The final piece of a test view is the aggregate operation. Aggregate operations are like actions but they operate on every selected element at once. As with an action I can do anything I want with an aggregate including return some value. They are useful for controls like radio buttons, where every button must be examined to determine the state of the control as a whole.

Using test views in my tests is straightforward. First, the test view must be materialized. This requires something rendered to be passed into the test view. At this point I can also pass in any parameters required by a parameterized selector. Now I can call actions or aggregate operations and make assertions on the return values. A key feature of Prismatest is that changes to my view layer won’t necessitate changes to my test logic. They only require changes to the test views themselves. This keeps my tests clean and self-describing. For example:

import testView from "@mojotech/prismatest-css";
// Test views are set up separately from the test, and could be imported from another file
const formIds = {
"signin": "signin-form",
"signup": "signup-form"
const LabelledInput = testView((label) => `label[for="${label}"]`)(testView.defaultViews.input);
const AuthForm = testView(
(authType) => `#${formIds[authType]}`,
// Test views can return other views as an action
input: (e, name) => LabelledInput.materialize(e, name)
const FormInfo = testView('.info', { message: (e) => e.textContent });
test("User can log in", () => {
const app = renderApp(); // Elided for brevity
// Materialization is not a cached process, so can be done as much as I want
AuthForm.materialize(app, "signin").input("email").enterText("");
AuthForm.materialize(app, "signin").input("password").enterText("password");
AuthForm(testView.defaultViews.form).materialize(app, "signin").submit();
expect(AuthForm(FormInfo).materialize(app, "signin"))"Signed in!");

If I were to change some of the details of my view layer, for example the class names or ids, I would only need to change the test views. The test code would not need to change at all. This promotes tests that match closely to the requirements. Compare this with a similar test constructed without test views. While the code itself is shorter, I would have to modify the test code itself to address any changes in the markup. For a single test this isn't so bad, but when I have multiple tests each working with the same elements this adds up to a significant maintenance burden. The test views abstract those changes so I can make them in a single place.

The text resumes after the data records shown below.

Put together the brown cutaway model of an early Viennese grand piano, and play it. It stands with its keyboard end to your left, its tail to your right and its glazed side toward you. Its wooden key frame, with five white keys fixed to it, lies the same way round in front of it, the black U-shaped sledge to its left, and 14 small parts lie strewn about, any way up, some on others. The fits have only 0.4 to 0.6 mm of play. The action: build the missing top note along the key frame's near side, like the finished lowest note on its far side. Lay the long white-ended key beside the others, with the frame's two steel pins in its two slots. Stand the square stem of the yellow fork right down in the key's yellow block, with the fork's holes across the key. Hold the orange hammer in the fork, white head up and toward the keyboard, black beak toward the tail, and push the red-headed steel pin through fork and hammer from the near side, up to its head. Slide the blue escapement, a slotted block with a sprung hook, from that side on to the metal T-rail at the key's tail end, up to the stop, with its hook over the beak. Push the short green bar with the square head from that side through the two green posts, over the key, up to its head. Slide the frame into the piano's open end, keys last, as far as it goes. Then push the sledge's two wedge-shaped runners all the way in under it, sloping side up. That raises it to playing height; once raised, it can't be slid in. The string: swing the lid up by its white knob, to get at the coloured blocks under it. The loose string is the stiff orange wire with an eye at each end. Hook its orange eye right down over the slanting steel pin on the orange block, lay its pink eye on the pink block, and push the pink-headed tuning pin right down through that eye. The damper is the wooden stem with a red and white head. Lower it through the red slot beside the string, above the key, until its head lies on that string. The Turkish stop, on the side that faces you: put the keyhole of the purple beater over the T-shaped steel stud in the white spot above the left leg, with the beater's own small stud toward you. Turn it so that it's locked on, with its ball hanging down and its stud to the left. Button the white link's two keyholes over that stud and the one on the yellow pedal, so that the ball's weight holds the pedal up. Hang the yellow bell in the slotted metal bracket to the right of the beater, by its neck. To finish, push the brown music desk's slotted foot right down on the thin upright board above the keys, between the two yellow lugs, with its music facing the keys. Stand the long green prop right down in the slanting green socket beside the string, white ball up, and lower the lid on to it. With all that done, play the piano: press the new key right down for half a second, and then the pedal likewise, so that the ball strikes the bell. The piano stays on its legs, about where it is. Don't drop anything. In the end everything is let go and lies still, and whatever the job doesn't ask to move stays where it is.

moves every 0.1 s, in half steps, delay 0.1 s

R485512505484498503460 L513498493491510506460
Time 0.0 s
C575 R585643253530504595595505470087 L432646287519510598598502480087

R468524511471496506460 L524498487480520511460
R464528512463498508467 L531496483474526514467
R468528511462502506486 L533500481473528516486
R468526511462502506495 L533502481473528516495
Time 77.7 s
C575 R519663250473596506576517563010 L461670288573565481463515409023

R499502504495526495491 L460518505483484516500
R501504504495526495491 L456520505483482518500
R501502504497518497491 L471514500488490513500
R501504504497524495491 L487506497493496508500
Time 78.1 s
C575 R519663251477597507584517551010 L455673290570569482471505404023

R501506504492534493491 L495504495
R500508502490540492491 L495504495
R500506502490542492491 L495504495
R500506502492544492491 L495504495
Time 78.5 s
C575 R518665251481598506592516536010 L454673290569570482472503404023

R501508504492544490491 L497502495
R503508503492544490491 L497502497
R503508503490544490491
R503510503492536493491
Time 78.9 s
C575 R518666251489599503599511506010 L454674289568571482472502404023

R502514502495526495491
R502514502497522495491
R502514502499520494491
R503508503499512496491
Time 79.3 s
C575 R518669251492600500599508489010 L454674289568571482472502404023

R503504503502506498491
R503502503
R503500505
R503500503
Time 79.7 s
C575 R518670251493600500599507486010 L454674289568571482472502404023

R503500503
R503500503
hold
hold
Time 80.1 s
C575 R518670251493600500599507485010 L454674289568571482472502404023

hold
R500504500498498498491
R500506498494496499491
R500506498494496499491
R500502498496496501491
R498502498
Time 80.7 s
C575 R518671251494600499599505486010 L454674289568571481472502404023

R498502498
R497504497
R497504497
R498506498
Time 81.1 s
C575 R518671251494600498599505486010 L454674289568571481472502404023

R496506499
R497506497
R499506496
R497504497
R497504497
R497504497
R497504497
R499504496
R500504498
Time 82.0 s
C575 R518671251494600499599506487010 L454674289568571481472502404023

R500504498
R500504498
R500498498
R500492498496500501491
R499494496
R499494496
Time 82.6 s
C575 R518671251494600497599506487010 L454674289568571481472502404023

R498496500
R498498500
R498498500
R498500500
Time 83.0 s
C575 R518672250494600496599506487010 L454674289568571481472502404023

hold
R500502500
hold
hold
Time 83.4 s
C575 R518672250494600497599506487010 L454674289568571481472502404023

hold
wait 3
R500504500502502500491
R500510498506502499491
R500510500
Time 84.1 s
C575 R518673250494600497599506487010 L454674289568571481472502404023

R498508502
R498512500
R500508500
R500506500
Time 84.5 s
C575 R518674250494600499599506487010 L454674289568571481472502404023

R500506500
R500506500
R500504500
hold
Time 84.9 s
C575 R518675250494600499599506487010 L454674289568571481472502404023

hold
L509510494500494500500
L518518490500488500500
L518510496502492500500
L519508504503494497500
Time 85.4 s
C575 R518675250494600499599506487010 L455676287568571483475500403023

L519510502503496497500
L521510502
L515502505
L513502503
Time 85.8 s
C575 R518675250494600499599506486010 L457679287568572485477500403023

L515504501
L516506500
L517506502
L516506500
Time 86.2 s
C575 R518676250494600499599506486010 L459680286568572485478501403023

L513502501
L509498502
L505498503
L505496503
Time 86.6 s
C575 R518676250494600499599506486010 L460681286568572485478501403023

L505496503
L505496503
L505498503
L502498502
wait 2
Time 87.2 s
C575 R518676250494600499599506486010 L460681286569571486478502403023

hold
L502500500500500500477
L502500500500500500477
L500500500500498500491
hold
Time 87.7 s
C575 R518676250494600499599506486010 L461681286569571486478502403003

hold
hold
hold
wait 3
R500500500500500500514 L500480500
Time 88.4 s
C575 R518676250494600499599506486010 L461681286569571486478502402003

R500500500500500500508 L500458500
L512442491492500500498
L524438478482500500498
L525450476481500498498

test("User can log in", () => {
const app = renderApp(); // Elided for brevity
// Get the interactive elements
const signInForm = app.querySelector("#signin-form");
const email = signInForm.querySelector('label[for="email"] input');
const password = signInForm.querySelector('label[for="password"] input');
// Interact with the form
email.value = "";
password.value = "password";
const formInfoMessage = signInForm.querySelector(".info").textContent;
expect(formInfoMessage).toEqual("Signed in!");

Prismatest has been in use internally, and is ready for use and feedback by others. There are two adapters currently, one to work with CSS selectors and raw DOM APIs, and another that interfaces with Enzyme. As usage increases, more adapters will be created to integrate with other testing libraries.